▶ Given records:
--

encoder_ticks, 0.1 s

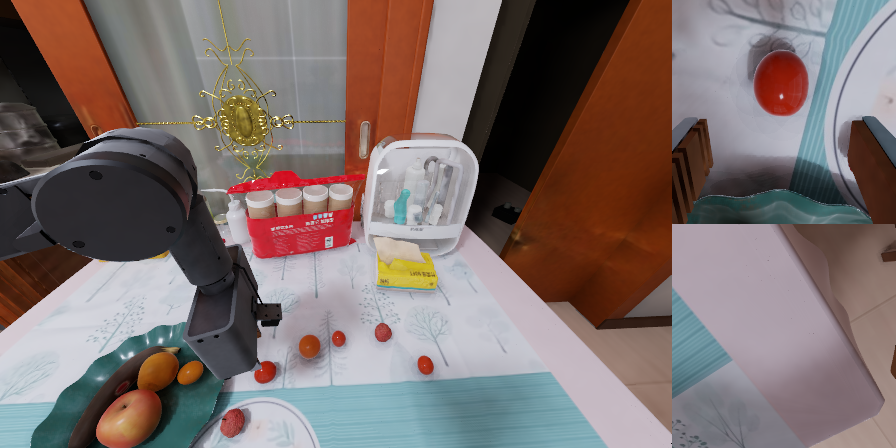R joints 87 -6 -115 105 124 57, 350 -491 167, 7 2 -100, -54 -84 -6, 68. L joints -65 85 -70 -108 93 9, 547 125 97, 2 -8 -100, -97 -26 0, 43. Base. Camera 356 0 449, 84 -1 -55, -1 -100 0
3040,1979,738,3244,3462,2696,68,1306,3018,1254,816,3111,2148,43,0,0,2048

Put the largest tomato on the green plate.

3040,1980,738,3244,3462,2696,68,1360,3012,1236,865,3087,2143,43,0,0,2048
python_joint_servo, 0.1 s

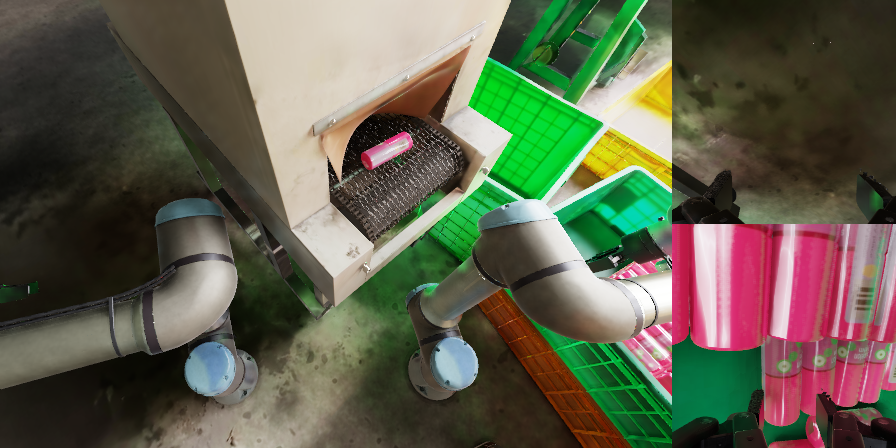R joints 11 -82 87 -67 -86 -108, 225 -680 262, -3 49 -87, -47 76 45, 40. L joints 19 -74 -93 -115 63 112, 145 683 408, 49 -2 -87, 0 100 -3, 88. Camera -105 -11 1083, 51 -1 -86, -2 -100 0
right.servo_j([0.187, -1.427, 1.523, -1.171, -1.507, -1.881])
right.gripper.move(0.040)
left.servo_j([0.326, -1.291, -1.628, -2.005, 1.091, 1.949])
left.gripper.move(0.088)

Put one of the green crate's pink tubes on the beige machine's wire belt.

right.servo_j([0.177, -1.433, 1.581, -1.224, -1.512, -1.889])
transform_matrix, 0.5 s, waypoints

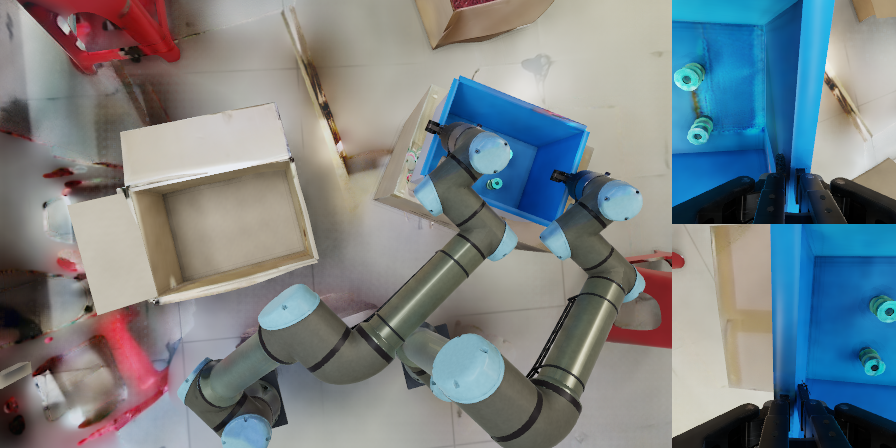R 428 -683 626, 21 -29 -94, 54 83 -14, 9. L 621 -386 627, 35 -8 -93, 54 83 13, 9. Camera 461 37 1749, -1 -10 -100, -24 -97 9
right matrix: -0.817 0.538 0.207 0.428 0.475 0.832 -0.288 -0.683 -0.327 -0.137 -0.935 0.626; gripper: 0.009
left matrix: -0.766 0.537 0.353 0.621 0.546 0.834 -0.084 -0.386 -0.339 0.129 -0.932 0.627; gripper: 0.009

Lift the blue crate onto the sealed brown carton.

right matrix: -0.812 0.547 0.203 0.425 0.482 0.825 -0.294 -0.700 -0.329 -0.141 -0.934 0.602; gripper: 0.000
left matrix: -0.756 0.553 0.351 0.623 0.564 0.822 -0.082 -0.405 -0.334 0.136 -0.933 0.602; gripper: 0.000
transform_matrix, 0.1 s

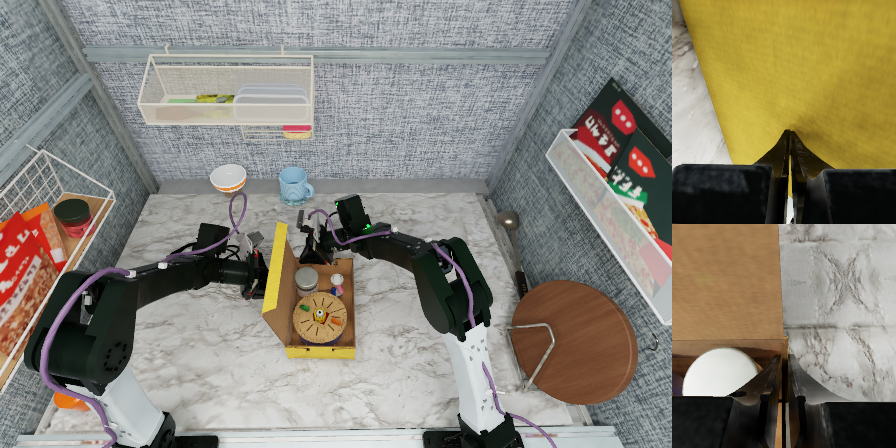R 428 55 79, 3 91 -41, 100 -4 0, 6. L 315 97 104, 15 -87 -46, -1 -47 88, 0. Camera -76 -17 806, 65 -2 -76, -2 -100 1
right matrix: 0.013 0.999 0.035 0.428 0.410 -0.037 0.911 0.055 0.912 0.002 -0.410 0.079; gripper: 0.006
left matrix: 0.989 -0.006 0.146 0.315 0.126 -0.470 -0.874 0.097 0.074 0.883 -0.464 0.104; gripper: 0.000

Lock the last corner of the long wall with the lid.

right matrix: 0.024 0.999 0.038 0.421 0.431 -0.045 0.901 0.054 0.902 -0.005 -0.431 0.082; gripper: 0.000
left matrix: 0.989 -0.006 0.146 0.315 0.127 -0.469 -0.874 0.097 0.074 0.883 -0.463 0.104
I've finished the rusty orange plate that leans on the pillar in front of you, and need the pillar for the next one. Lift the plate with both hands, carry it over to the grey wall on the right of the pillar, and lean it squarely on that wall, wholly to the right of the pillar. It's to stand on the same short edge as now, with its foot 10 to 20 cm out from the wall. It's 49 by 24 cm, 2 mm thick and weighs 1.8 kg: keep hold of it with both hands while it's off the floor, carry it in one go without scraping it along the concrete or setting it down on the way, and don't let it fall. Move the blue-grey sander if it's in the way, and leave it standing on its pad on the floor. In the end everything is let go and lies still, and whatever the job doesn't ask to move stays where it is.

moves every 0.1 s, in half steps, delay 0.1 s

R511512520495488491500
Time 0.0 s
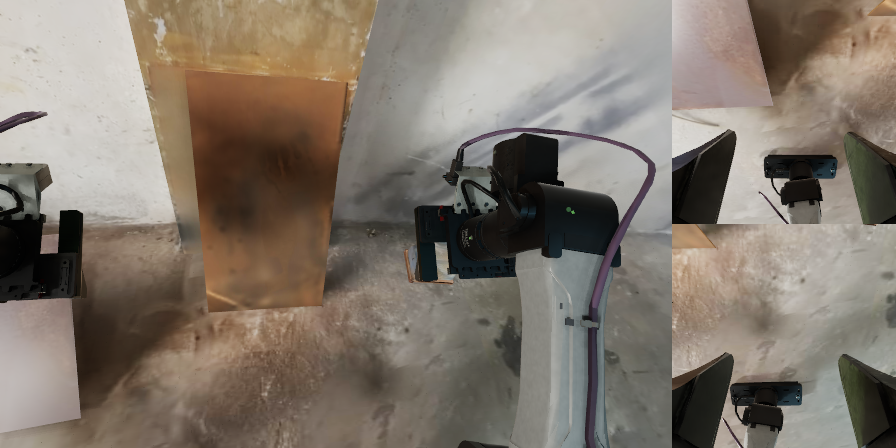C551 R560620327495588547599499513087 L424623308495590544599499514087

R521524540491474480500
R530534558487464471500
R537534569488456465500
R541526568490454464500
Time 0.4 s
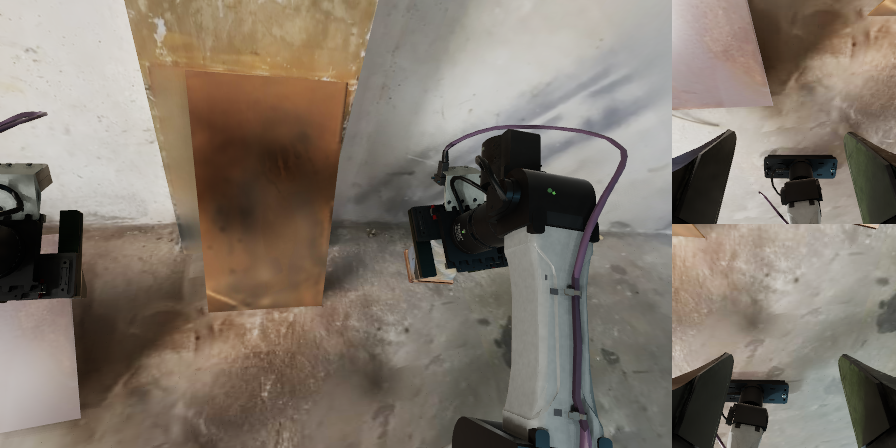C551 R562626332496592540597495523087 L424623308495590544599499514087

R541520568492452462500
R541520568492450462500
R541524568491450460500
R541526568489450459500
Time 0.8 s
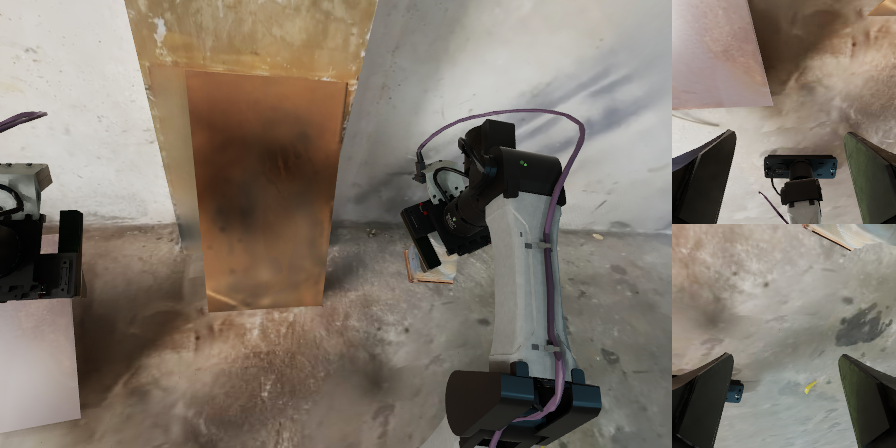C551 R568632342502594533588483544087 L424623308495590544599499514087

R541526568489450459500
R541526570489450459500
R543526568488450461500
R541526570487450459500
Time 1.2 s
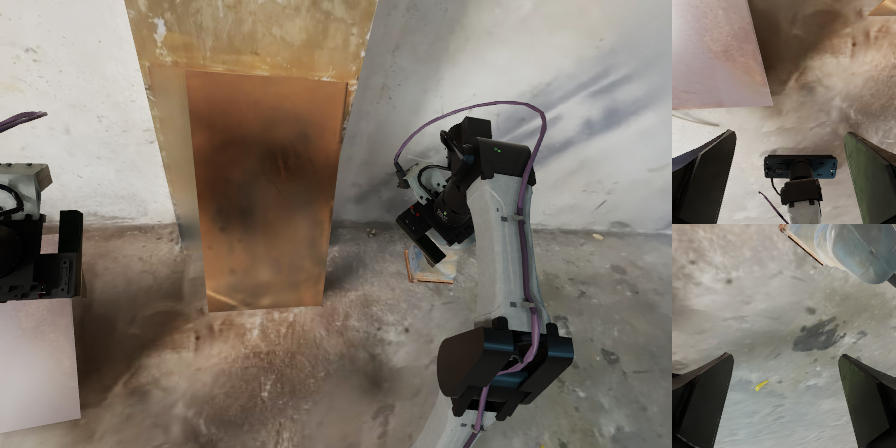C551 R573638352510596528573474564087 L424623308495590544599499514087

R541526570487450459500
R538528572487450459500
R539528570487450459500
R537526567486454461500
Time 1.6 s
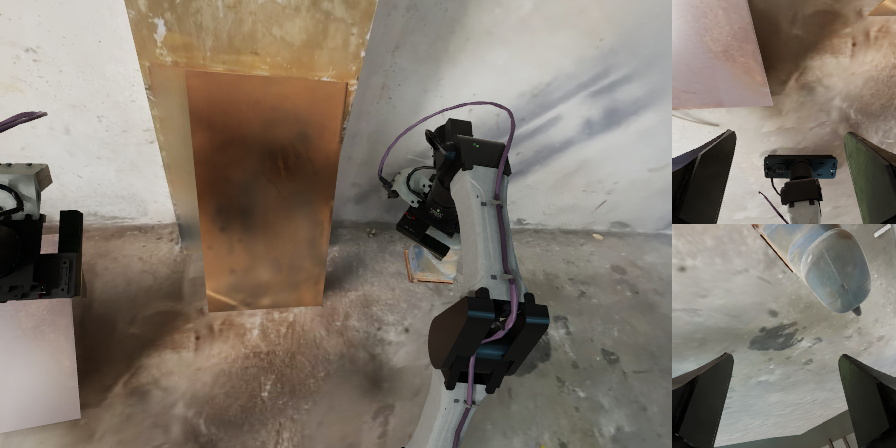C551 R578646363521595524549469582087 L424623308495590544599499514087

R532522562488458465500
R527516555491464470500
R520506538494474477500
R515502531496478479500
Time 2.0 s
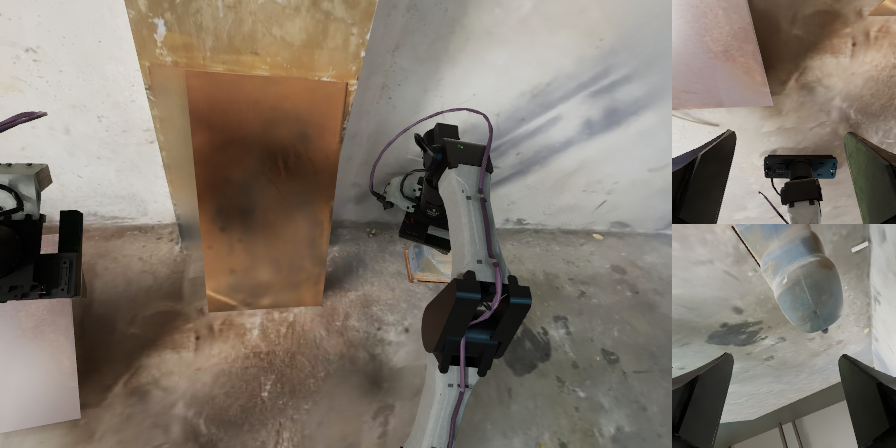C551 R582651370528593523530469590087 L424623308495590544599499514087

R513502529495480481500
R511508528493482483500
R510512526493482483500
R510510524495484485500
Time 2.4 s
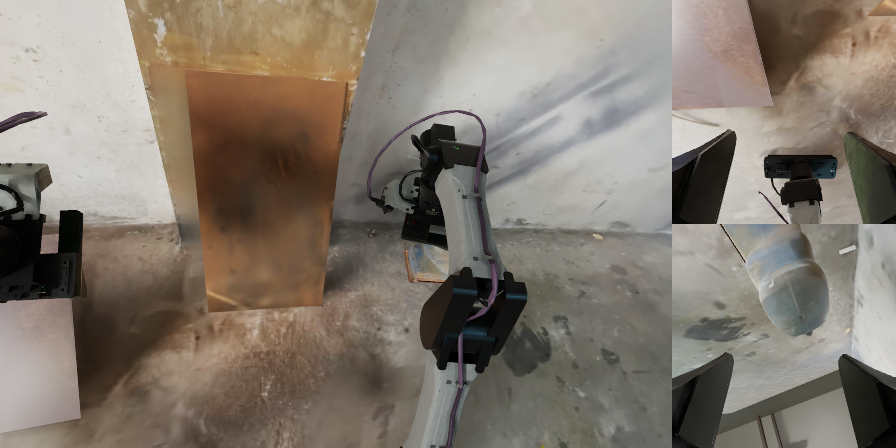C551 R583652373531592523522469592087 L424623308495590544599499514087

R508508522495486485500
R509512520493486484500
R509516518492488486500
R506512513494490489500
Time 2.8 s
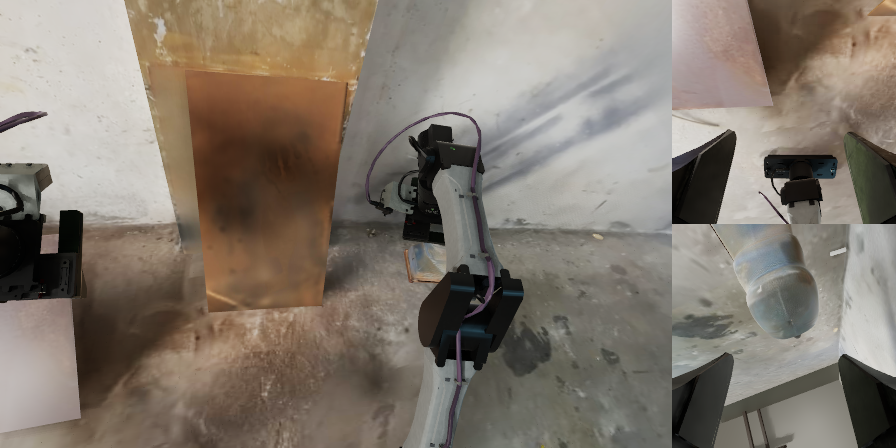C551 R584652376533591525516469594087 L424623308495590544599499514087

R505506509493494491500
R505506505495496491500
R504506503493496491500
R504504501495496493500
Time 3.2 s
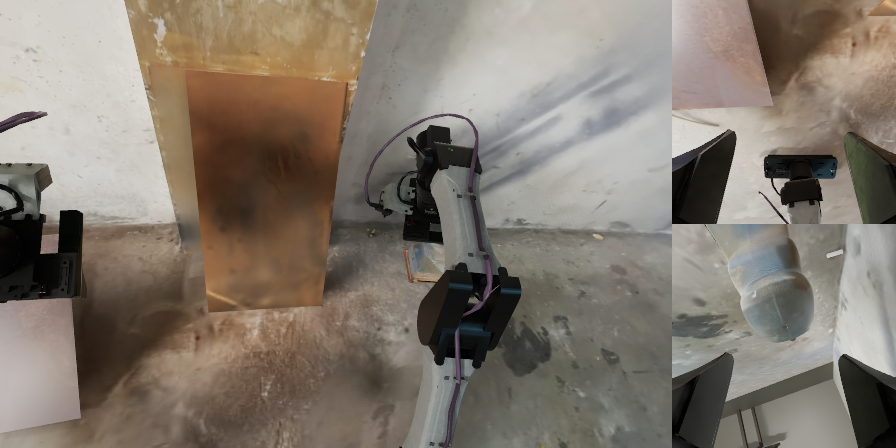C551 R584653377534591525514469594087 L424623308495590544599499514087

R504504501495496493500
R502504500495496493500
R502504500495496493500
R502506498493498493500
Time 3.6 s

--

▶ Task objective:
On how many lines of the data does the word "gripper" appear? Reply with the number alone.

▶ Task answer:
9